Primer sequences were as follows: Tbp F-actcctgccacaccagcttctga, R- tgactgcagcaaatcgcttggga, 60°C,154bp; UCP-1 F-acctgcctctctcggaaacaag, R- ttctgaccttcacgacctctgtag, 60°C, 95 bp; PGC-1 F-tctgggtggattgaatggtgtag, R- gtgtctctgtgaggaccgctag, 60°C, 156bp.
Immunoblotting
Approximately 50 mg of a given tissue sample were homogenized in T-PER Tissue Protein Extraction (Pierce), to which 1x protease and phosphatase inhibitors (Roche), 1mMNaVO4 and 1mMNaF were added. Tissue lysates were then centrifuged at 15,000 xg for 15 min to remove lipids and insoluble debris. Protein concentrations were analyzed using the BCA
reagent (Pierce), and the volume required for 50 µg of protein was determined. Samples were then separated by SDS-PAGE under reducing conditions and transferred to PVDF membrane (Millipore). The PVDF membranes were stained with Ponceau S (to visualize protein bands), followed by immunoblot analysis. Horseradish peroxidase-conjugated rabbit or mouse secondary antibody was used to visualize primary antibodies with the SuperSignal substrate (Pierce). Blot images were obtained using Molecular Imager ChemiDoc XRS+ (Biorad) and signals were quantified using Image Lab version 3.0.1 software.

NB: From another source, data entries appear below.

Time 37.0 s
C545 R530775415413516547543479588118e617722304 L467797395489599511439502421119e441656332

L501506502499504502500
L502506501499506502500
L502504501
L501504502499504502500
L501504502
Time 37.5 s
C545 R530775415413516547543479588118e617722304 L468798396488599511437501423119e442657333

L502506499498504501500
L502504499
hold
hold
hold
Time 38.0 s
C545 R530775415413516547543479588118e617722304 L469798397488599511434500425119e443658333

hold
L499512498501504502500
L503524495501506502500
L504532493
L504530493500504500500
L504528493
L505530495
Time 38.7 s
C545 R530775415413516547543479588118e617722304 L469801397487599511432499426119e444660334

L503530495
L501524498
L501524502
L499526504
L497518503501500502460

Histological and Immunohistochemical analysis
Tissue specimens were fixed in 10% phosphate buffered formalin for histological and immunohistochemical analysis. Either BAT or WAT underwent standard hematoxylin-eosin staining for morphological analysis. Formalin fixed, paraffin embedded fat tissue samples were cut into 5µm sections. After deparaffinization and inhibition of endogenous peroxidase activity, slides were subjected to antigen retrieval in citrate buffer (pH 6) and then incubated with 10% of normal goat serum for 45 min. Sections were stained o.n. at 4°C with rabbit polyclonal anti-TH antibody (1:400; Millipore), primary antibodies were revealed using a commercially available avidin-biotin-immunoperoxidase staining system (Vectastain Elite ABC Kit, Vector Laboratories, USA). In the negative controls, the immunostaining was performed without the primary antibody.

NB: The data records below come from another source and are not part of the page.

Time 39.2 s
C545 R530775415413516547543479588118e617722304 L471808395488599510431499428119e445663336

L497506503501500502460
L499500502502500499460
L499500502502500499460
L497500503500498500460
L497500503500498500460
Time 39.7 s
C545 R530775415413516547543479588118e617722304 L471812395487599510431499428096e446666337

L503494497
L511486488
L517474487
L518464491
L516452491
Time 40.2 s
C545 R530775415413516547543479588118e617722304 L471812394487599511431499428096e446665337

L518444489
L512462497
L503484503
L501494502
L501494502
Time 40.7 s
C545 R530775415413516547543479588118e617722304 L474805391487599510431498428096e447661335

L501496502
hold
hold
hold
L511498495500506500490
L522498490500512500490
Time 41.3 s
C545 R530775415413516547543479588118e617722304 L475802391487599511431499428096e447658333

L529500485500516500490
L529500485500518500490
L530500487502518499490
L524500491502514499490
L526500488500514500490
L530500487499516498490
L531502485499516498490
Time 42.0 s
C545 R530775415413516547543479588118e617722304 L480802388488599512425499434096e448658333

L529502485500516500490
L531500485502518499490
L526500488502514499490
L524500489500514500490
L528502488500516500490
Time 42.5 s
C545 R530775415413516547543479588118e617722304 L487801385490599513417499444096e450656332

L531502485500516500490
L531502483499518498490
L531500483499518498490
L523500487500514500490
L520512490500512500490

Sections evaluations were performed at magnifications of 10x , 20x and 40x using an image cytometer consisting of a single 2/3” CCD colour camera (JVC Professional Europe, UK) mounted on a microscope (DMLB microscope, Leica Microsystems, Germany) equipped with a motorized scanning table (Märzhäuser, Germany) controlled by Cytometrica software (C&V, Italy).